Barbell rows with small plates

blopmiyers
blopmiyers Posts: 195 Member
I've finally started the Stronglifts5x5 program and I've run into a small issue.

When performing the barbell row, I have a hard time putting the weight back on the floor as the plates are small so I resort to not to that. Is that alright to do? According to the program the weight has to start on the floor and end there too.

Replies

  • girlinahat
    girlinahat Posts: 2,956 Member
    Can you put blocks under where you would rest the plates/bar to raise it up a bit from the starting point?
  • Lean59man
    Lean59man Posts: 714 Member
    edited March 2018
    You only put it back on the floor after you are done with the set.

    Doing it the Stronglifts way is idiotic.



  • billkansas
    billkansas Posts: 267 Member
    Just don't set it down then. Arnold doesn't.

    He could really pound a golf ball in his day.
  • Erik8484
    Erik8484 Posts: 458 Member
    Pendlay rows start from the ground, while barbell rows generally don't. Pendlay rows provide a greater range of motion (from the grount to touching the sternum), and are more difficult to "cheat" (e.g. by limiting the range of motion or using momentum). Stronglifts prescribes the pendlay row.
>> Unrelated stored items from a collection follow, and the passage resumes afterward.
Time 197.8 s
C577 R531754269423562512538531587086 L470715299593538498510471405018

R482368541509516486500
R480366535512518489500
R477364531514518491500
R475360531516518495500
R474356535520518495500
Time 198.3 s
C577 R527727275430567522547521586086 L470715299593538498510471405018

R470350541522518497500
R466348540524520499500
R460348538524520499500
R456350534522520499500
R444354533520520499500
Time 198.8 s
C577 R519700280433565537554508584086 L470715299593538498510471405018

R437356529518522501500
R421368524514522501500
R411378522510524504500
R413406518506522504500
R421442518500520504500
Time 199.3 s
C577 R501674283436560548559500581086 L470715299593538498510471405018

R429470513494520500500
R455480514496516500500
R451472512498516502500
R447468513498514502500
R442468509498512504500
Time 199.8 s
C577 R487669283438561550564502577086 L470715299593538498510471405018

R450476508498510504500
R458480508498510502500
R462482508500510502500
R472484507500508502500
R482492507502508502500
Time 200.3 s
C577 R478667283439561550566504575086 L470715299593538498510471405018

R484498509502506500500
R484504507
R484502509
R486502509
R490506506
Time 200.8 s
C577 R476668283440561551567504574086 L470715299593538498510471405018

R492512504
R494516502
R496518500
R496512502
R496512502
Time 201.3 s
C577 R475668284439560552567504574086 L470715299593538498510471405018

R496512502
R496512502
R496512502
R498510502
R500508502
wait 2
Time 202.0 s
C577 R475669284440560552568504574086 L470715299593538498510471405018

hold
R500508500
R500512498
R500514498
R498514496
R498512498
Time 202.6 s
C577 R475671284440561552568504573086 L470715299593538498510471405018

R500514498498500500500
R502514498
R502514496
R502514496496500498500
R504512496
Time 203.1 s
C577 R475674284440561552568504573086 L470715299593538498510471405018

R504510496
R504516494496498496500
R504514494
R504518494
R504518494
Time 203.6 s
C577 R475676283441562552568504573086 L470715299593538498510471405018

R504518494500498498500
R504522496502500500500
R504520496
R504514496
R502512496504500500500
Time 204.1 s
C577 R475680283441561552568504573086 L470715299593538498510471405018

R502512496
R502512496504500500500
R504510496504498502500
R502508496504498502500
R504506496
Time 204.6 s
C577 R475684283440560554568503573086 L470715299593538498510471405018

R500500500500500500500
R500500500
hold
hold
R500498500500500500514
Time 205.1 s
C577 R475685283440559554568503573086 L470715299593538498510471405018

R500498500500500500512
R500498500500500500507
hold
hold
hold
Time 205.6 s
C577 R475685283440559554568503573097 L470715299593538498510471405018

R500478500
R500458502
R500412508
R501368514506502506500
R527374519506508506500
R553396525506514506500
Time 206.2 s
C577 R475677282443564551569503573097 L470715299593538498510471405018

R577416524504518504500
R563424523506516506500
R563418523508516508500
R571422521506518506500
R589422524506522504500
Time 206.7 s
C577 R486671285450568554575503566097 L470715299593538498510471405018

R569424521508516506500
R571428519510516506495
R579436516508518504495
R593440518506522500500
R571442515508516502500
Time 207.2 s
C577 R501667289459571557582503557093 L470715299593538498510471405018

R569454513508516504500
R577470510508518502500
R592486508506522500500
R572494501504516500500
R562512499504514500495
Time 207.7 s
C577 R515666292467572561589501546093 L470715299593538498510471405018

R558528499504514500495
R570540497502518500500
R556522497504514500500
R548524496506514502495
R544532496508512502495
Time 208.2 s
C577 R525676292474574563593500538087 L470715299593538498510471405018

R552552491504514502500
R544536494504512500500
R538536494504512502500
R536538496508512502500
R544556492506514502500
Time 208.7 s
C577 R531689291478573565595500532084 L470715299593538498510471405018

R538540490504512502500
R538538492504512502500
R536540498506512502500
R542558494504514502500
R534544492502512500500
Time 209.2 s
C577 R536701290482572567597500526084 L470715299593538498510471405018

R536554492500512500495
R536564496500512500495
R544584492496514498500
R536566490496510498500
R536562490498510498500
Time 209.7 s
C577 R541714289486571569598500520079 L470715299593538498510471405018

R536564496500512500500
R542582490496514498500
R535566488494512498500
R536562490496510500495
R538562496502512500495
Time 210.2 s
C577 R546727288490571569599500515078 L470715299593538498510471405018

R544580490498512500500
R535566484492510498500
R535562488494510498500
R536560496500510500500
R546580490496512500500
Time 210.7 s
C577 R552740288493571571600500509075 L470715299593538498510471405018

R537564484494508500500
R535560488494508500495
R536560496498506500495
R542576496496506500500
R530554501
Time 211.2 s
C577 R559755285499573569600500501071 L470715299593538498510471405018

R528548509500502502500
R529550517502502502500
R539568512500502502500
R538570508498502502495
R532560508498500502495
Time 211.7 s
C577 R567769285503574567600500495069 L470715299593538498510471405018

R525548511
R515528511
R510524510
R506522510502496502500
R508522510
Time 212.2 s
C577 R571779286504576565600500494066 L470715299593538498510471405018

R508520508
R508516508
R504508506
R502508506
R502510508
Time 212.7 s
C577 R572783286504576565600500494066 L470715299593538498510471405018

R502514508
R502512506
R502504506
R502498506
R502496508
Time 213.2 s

    If you want to do pendlay rows, as @girlinahat suggested you should stack something (e.g. plates) below your barbell/plates so that when you rest the barbell/plates on the stack, it is at roughly the same height that it would have been if you were using 45lb plates.
  • TheHobbit2017
    TheHobbit2017 Posts: 96 Member
    Buy some bumper plates. I have some 5kg ones which lift the bar off the ground much more than standard weights
  • ricka1962
    ricka1962 Posts: 84 Member
    If you doing rows you working back. Best thing is to ensure you activate the lat by letting stretch before you row. This is where pulling from floor comes in. That being said, if you are getting the stretch before the bar is all the way to the floor, you don't need to literally lift off the floor. Use blocks to raise the bar just ensure that during your reps your getting that lat stretch activation on the eccentric part of the move.